The appeals by the two trade associations EAEPC and Aseprofar concerning the Commission’s reasoning in relation to the Article 81(3) criteria were both rejected. In relation to Aseprofar’s appeal, the Advocate General states that the Commission must carry out an appropriate examination and not merely require evidence from the notifying party to prove fulfilment of the Article 81(3) criteria. The Commission was not required to provide that the conditions for exemption were not fulfilled, but it should not reject an application for exemption without providing substance and reasoning in its decision.
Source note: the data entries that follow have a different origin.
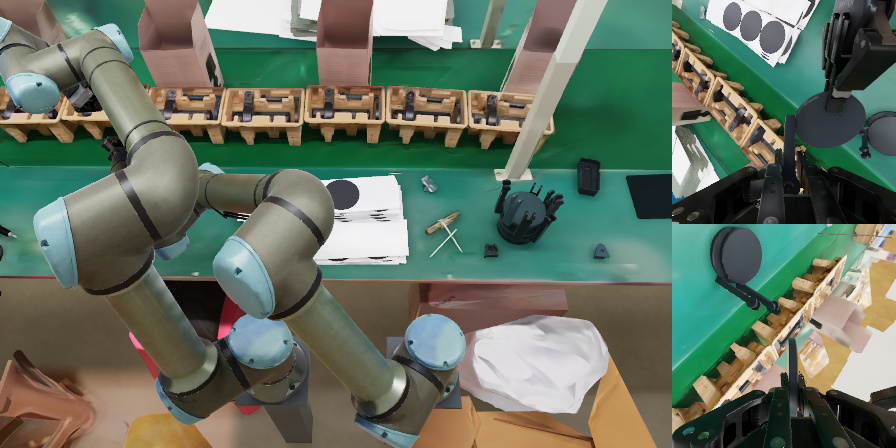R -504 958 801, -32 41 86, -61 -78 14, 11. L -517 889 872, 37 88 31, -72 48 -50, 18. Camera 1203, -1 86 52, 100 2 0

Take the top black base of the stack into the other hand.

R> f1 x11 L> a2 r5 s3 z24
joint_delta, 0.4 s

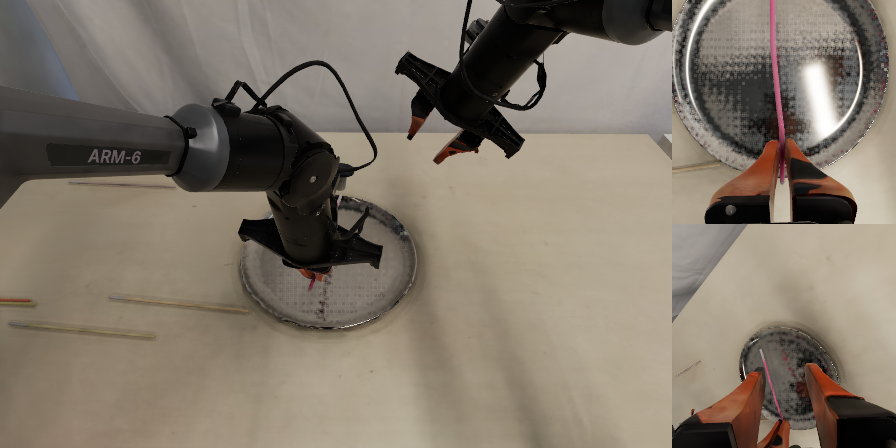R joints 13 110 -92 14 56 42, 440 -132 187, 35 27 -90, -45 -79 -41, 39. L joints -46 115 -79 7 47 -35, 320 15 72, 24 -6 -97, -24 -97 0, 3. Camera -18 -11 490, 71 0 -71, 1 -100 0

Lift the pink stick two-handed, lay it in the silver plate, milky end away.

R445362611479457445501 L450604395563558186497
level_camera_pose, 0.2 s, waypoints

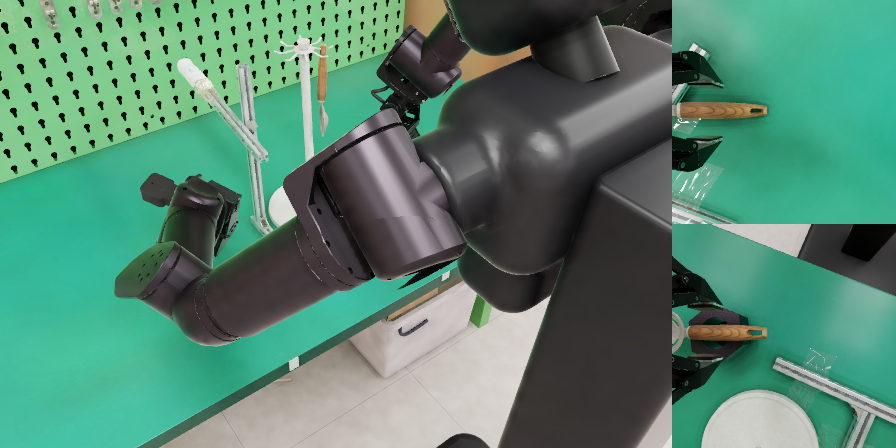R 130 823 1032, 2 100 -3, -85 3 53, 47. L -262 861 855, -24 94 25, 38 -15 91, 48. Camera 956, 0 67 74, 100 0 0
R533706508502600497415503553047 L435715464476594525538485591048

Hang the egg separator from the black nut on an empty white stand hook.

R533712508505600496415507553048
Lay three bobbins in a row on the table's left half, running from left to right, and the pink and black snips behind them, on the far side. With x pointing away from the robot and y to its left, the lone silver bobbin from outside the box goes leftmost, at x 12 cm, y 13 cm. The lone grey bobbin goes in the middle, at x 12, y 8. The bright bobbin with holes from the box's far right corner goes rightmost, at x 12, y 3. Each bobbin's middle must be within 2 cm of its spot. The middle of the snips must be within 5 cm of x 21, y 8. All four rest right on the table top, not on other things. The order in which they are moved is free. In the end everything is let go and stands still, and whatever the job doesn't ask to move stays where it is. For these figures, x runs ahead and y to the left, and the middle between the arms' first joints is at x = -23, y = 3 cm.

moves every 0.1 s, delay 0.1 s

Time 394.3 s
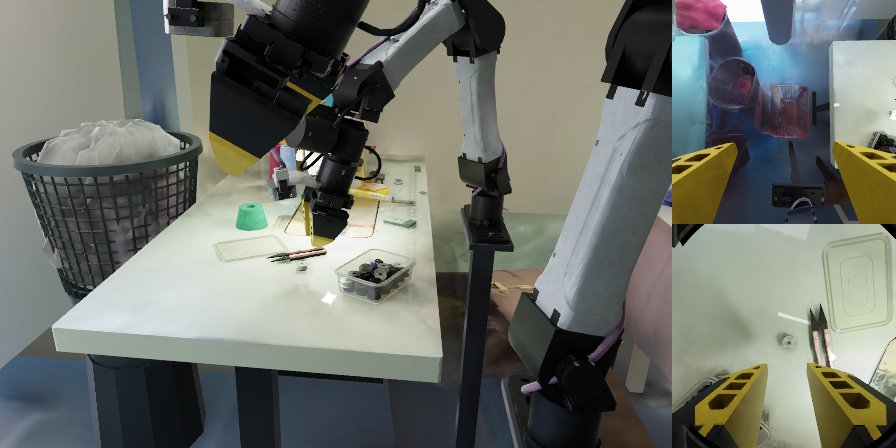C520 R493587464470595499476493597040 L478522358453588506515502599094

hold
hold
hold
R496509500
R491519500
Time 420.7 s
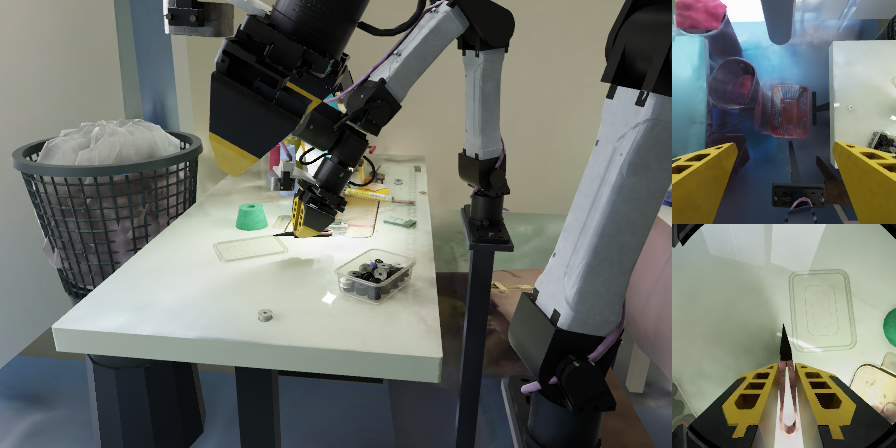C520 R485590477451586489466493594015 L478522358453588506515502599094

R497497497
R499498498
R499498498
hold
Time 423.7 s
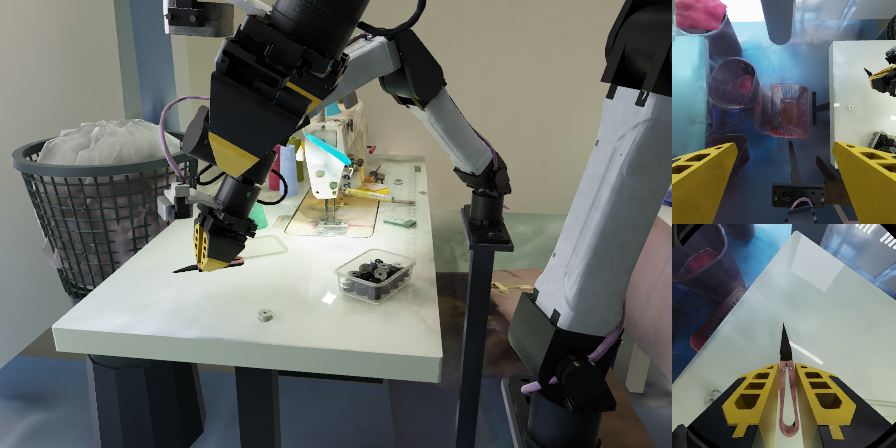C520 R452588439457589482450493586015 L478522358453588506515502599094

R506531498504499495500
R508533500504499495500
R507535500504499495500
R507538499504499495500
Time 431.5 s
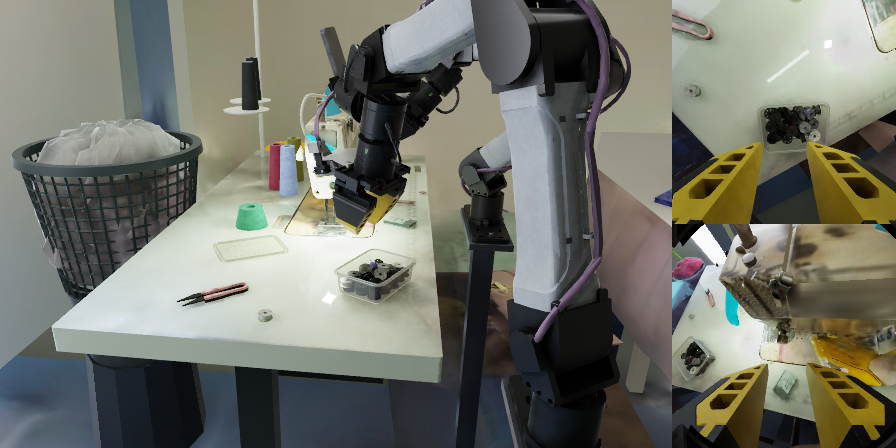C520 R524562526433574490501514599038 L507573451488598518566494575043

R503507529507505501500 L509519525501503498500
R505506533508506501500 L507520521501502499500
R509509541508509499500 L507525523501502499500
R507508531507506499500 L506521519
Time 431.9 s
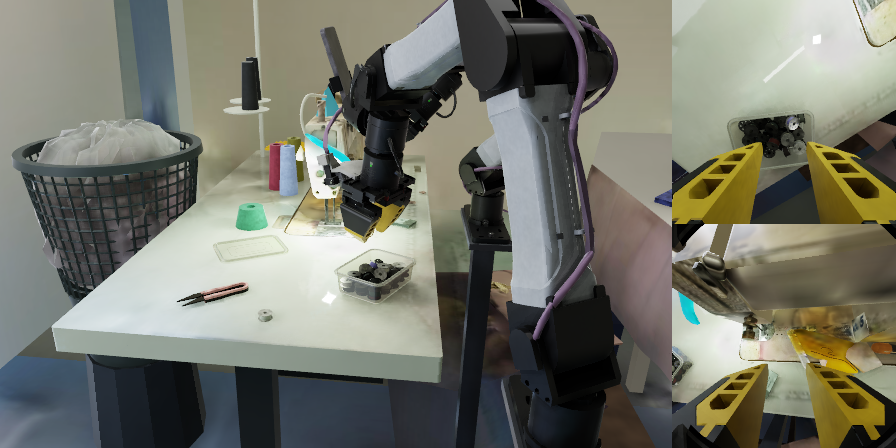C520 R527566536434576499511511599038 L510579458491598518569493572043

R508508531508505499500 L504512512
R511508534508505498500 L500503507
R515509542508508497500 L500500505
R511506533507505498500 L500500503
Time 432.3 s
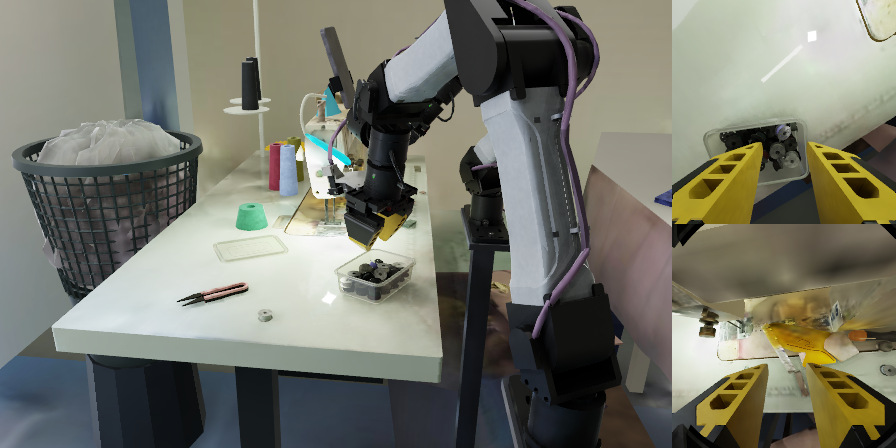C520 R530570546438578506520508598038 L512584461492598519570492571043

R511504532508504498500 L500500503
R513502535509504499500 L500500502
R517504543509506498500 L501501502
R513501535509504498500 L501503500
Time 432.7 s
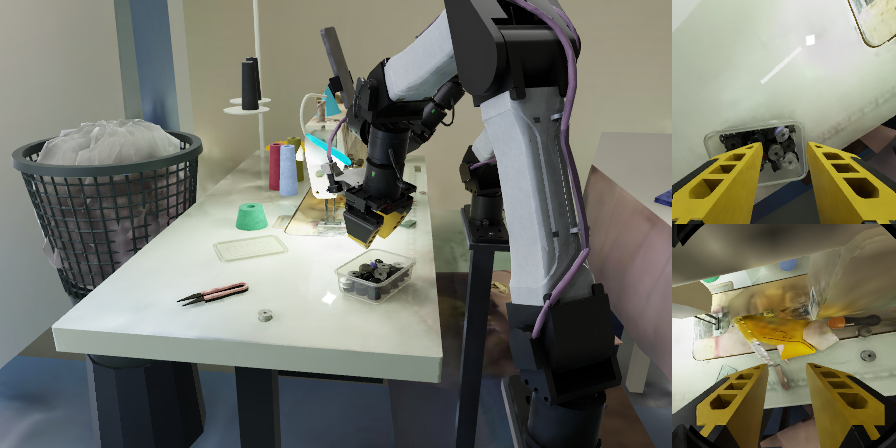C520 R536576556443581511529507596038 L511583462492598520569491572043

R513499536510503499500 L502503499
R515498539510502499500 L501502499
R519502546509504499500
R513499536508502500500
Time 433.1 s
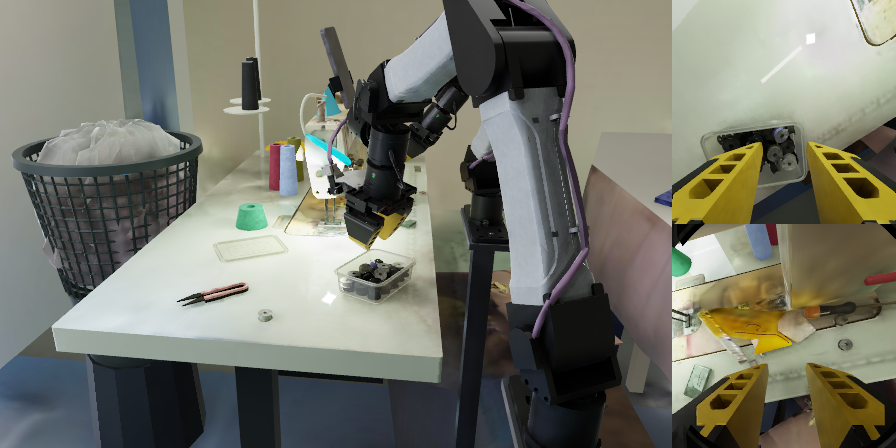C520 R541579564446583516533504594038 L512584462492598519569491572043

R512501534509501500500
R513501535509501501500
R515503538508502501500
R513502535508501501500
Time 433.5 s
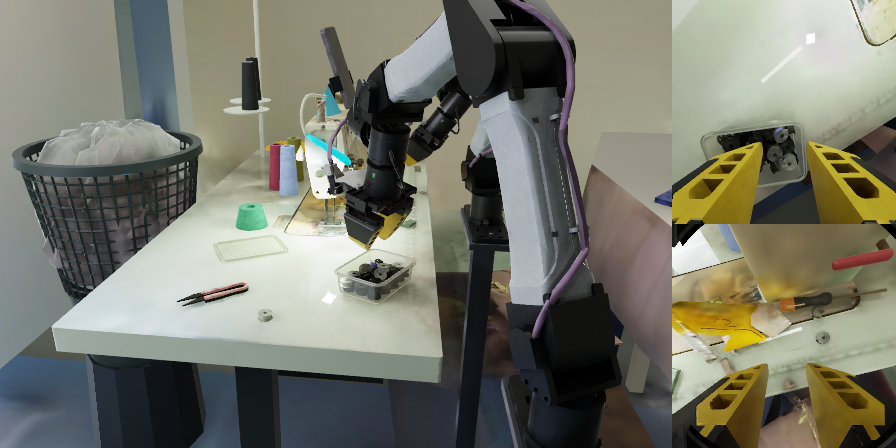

If the ECJ rules in accordance with the Advocate General’s opinion (and upholds the ECFI’s judgment in this respect), then the position will continue to be that no valid decision on GSK’s (Glaxo Wellcome’s) notification for exemption under Article 81(3) has been made. This may remain an open question since under the “modernisation”, self-assessment regime that has existed since May 2004, the European Commission no longer operates a notification-based system of Article 81(3) decisions. Most significantly, the Advocate General is recommending that the specific legal and economic context of the pharmaceutical sector should not be taken into account in assessing whether an agreement has the object of restricting competition (as per the ECFI judgment) but rather should only be relevant in the application of Article 81(3).


Opinion of Advocate General Trstenjak in Joined Cases C-501/06P, C-515/06P and C-519/06P, GlaxoSmithKline Services Unlimited, formerly Glaxo Wellcome plc v Commission and Commission, EAEPC and Aseprofar v GlaxoSmithKline Services Unlimited, formerly Glaxo Wellcome plc.